Talking Trash

Esther Wagner talks about litter and the problems that it causes.
Photo by Melissa Rollins

Lunch and learn gives insight to cost of trash on South Carolina communities

By Melissa Rollins, Editor,

Litter is more than just an annoyance; it can actually be dangerous. During a recent Darlington Chamber of Commerce Lunch and Learn, a representative of Palmetto Pride explained the benefits of keeping your streets and town safe.

Esther Wagner gave facts and figures that highlight the fact that litter costs billions of dollars annually to clean up.

At the beginning of her presentation, Wagner asked participants what they thought the number one most littered item was. Many answered cigarette butts and Wagner said that that is both in number and in volume.

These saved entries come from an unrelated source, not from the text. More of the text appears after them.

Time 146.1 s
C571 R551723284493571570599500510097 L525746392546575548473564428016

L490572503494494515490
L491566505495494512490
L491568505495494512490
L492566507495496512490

“The number two most littered is a beverage container,” Wagner said. “Think about the size of a bottle of beer and the size of a cigarette butt. If you had all the cigarette butts that are littered in the world all in one pile and all the bottles in another pile, that pile of cigarettes would be larger.”

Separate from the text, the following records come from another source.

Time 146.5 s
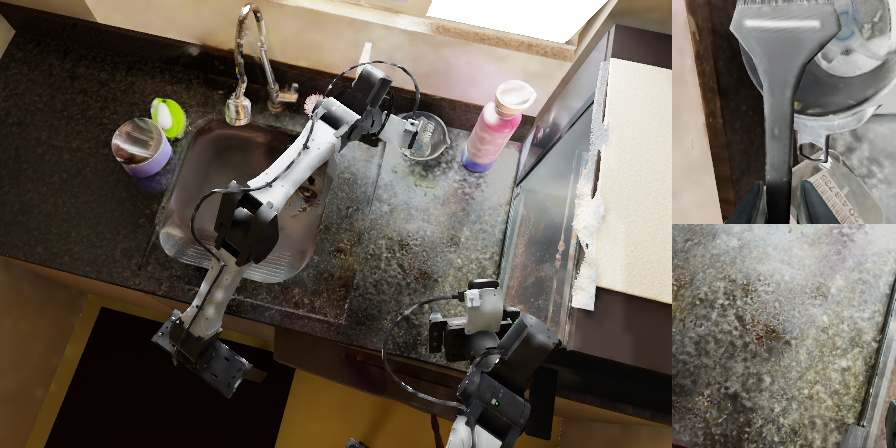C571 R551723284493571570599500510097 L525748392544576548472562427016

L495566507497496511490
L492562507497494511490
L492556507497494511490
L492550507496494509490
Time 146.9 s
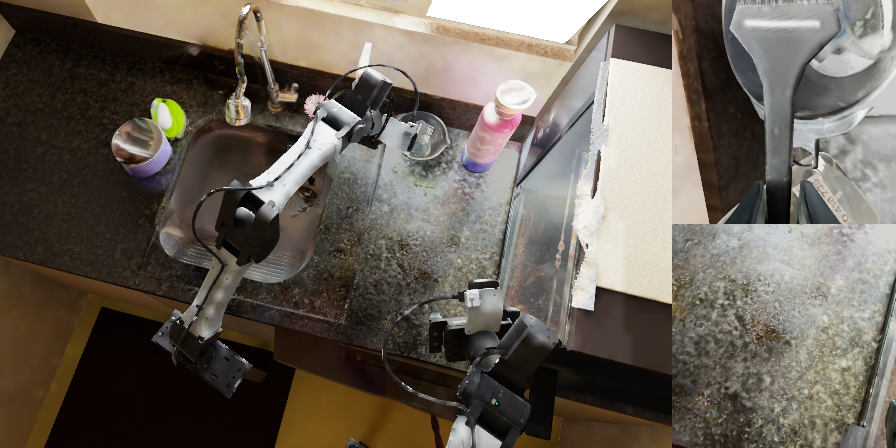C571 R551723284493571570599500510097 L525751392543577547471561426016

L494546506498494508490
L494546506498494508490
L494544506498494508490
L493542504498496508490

Unsecured loads in vehicles is the number one cause of unintentional littering.

“In a recent poll, 75 percent of Americans said that they have littered in the last five years,” Wager said. “Not all of that is intentional of course but unintentional litter is still litter.”

Wager said that filling garbage cans to overflow, whether at home or while out, is considered littering because there is no guarantee that the trash will stay in the can and not be taken by an animal or a gust of wind.

“The law actually says that you have to dispose of your litter in a way that ensures that it is secure,” Wagner said.

A few things that Wagner said people don’t always consider when littering is that litter eventually ends up in the water, which ends up in us.

“Why does it matter if there is trash in the ocean,” Wagner asked. “Because what goes in the ocean eventually goes in us. They have done research on fish and ever fish they have done research on in the last ten years has had plastic in it.”

Wagner also said that litter decreases property value and encourages crime.

“Criminals look for neighborhoods with litter because it looks like no one cares,” Wager said.

After laying out the problems with litter and how they affect everyone, Wager suggested ways to help combat that in Darlington and Darlington County using the four pillars of Palmetto Pride: Education, Awareness, Enforcement and Pickup.

• Have a cohesive litter abatement plan in your community.

• Have law enforcement and judges work together to write and enforce fines.

• Do a litter survey. Pick three or four roads in your community and take note of the trash. Once the abate plans are in place, do periodic surveys to see how it is working.

• Host community clean-up days.

• Adopt a road or highway. Commit to cleaning it several times a year.

• Report people littering.
• Show appreciation for those helping to keep communities clean and show the results of your work.